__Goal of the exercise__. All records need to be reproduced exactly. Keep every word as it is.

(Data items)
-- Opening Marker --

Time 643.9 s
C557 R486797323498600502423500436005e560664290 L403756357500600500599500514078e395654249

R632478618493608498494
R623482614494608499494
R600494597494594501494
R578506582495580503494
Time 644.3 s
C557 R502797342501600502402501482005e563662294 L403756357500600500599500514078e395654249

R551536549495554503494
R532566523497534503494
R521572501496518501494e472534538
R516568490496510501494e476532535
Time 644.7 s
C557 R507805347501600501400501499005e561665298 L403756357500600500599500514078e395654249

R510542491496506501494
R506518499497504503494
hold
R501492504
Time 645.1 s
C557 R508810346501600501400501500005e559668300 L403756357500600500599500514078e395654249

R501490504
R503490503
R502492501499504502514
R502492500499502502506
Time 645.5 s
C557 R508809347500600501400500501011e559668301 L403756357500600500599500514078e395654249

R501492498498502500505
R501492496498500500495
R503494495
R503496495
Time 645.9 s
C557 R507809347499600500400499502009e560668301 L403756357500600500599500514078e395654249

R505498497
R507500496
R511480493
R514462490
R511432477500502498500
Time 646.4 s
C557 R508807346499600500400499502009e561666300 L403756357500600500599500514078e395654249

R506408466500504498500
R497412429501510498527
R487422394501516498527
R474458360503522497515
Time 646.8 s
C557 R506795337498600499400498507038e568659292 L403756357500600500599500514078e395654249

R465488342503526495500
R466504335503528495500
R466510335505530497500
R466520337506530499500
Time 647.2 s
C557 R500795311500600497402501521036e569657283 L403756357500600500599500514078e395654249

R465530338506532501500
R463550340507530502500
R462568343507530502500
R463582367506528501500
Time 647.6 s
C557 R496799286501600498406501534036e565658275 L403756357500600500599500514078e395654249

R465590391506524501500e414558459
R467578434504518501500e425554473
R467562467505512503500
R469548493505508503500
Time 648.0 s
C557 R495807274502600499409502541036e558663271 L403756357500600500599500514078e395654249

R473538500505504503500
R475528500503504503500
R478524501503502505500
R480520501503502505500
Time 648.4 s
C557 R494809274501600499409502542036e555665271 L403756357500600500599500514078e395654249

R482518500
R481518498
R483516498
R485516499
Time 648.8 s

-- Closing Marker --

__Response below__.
Time 643.9 s
C557 R486797323498600502423500436005e560664290 L403756357500600500599500514078e395654249

R632478618493608498494
R623482614494608499494
R600494597494594501494
R578506582495580503494
Time 644.3 s
C557 R502797342501600502402501482005e563662294 L403756357500600500599500514078e395654249

R551536549495554503494
R532566523497534503494
R521572501496518501494e472534538
R516568490496510501494e476532535
Time 644.7 s
C557 R507805347501600501400501499005e561665298 L403756357500600500599500514078e395654249

R510542491496506501494
R506518499497504503494
hold
R501492504
Time 645.1 s
C557 R508810346501600501400501500005e559668300 L403756357500600500599500514078e395654249

R501490504
R503490503
R502492501499504502514
R502492500499502502506
Time 645.5 s
C557 R508809347500600501400500501011e559668301 L403756357500600500599500514078e395654249

R501492498498502500505
R501492496498500500495
R503494495
R503496495
Time 645.9 s
C557 R507809347499600500400499502009e560668301 L403756357500600500599500514078e395654249

R505498497
R507500496
R511480493
R514462490
R511432477500502498500
Time 646.4 s
C557 R508807346499600500400499502009e561666300 L403756357500600500599500514078e395654249

R506408466500504498500
R497412429501510498527
R487422394501516498527
R474458360503522497515
Time 646.8 s
C557 R506795337498600499400498507038e568659292 L403756357500600500599500514078e395654249

R465488342503526495500
R466504335503528495500
R466510335505530497500
R466520337506530499500
Time 647.2 s
C557 R500795311500600497402501521036e569657283 L403756357500600500599500514078e395654249

R465530338506532501500
R463550340507530502500
R462568343507530502500
R463582367506528501500
Time 647.6 s
C557 R496799286501600498406501534036e565658275 L403756357500600500599500514078e395654249

R465590391506524501500e414558459
R467578434504518501500e425554473
R467562467505512503500
R469548493505508503500
Time 648.0 s
C557 R495807274502600499409502541036e558663271 L403756357500600500599500514078e395654249

R473538500505504503500
R475528500503504503500
R478524501503502505500
R480520501503502505500
Time 648.4 s
C557 R494809274501600499409502542036e555665271 L403756357500600500599500514078e395654249

R482518500
R481518498
R483516498
R485516499
Time 648.8 s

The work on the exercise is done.